Figure 6 shows the digitized swimming trajectories for a mixed-population of copepods in a body of water with uniform salinity of 33 ppt (the control case). The 25 sample tracks appear to be predominantly directed upward or downward with no obvious restriction for motion in any direction. Also the PDF of vertical position lacks a strong peak at a particular depth, which suggests the copepods are not aggregating (as one would expect for the control treatment). The lack of preferential aggregation in the trajectories was expected since no directionally-oriented hydrodynamic cues were present in the control treatment except for the orientation of gravity. Approximately 18% of the trajectories of copepods are located between −20 to +20 mm of the midline, and ≈ 47% between −50 and +50 mm of the midline. It should be noted that the PDF is not perfectly uniform and it is less dense toward the bottom (i.e., negative z values). This is perhaps due to the mostly vertically aligned trajectories or the effect of a limited number of trajectories.

FIGURE 6

Figure 6. (A) Copepod trajectories for the control treatment with stagnant, uniform density fluid. Color indicates the passage of time with blue corresponding to the beginning of the trajectory and red corresponding to the end. Although shown on the same plot, these trajectories were not collected simultaneously. (B) Probability Distribution Function (PDF) of copepod position in the vertical direction for the control treatment.

For the second treatment, the salinity of the lower level water was increased to 34.3 ppt and the salinity of the upper layer was maintained at 33 ppt. The trajectories of copepods and the PDF of the vertical position for this case are shown in Figure 7. The black dashed line indicates the position of the density interface. The plunger was not activated, and the fluid volume was therefore stationary. The digitized trajectories show that many of the copepods moved preferentially in the horizontal direction, parallel to the density interface. Quantitative analysis using the PDF indicates that ≈ 31% of the trajectories are located between −20 and + 20 mm and ≈ 49% of the trajectories are located between −50 and + 50 mm in the z-direction. Although the comparison of PDFs for the whole region indicates that there is not a significant difference between the PDF of control and stagnant density jump treatments (p = 0.347), the PDF of vertical position for these two treatments are significantly different between −20 and + 20 mm of the midline (p = 0.016).

FIGURE 7

Figure 7. (A) Copepod trajectories for the treatment consisting of a stagnant density jump of 1.0 σ_t. The black dashed line indicates the location of the density interface. Color indicates the passage of time with blue corresponding to the beginning of the trajectory and red corresponding to the end. Although shown on the same plot, these trajectories were not collected simultaneously. (B) Probability Distribution Function (PDF) of copepod position in the vertical direction for the treatment consisting of a stagnant density jump of 1.0 σ_t.

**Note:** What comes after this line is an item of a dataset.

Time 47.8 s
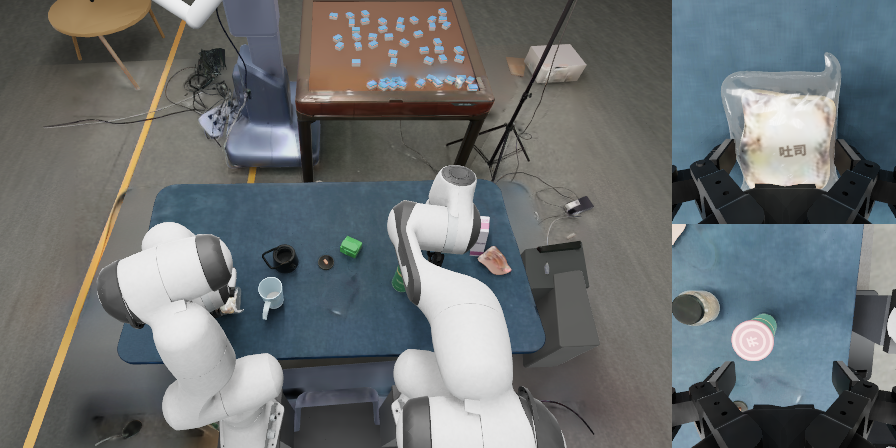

In the third treatment, the copepods were observed in the standing internal wave with density jump properties identical to the second treatment, where the lower layer salinity is 34.3 ppt and the upper layer salinity is 33 ppt. Figure 8 shows animal trajectories and the PDF of the vertical position for this case. The dashed lines indicate the upper and lower boundaries of the internal wave as defined by the peak locations of the crests and troughs. In clear contrast to the other treatments, the copepod swimming paths demonstrated more curved trajectories near and inside the boundaries of the internal wave. Some of the trajectories are loopy, orbital motions, whereas a few of the trajectories appear to be zig-zag-like oscillation patterns. Beyond a distance of roughly 75 mm from the resting position of the interface (i.e., z = 0), the trajectories were much less likely to show the looping, orbital shape that is observed in the immediate vicinity of the interface location. The probability of copepods positions between −20 and +20 mm in the z-direction is ≈ 27%, and in the internal wave region (−50 to + 50 mm) is ≈ 65%. Further, according to the 2KS-test, the PDF of vertical position in the internal wave treatment is significantly different from the density jump treatment (p < 0.001) as well as the control treatment (p = 0.008).

FIGURE 8

Figure 8. (A) Copepod trajectories for the internal wave treatment with a density jump of 1.0 σ_t. The black dashed lines indicate the boundaries of the internal wave. Color indicates the passage of time with blue corresponding to the beginning of the trajectory and red corresponding to the end. Although shown on the same plot, these trajectories were not collected simultaneously. (B) Probability Distribution Function (PDF) of copepod position in the vertical direction for the internal wave treatment with a density jump of 1.0 σ_t.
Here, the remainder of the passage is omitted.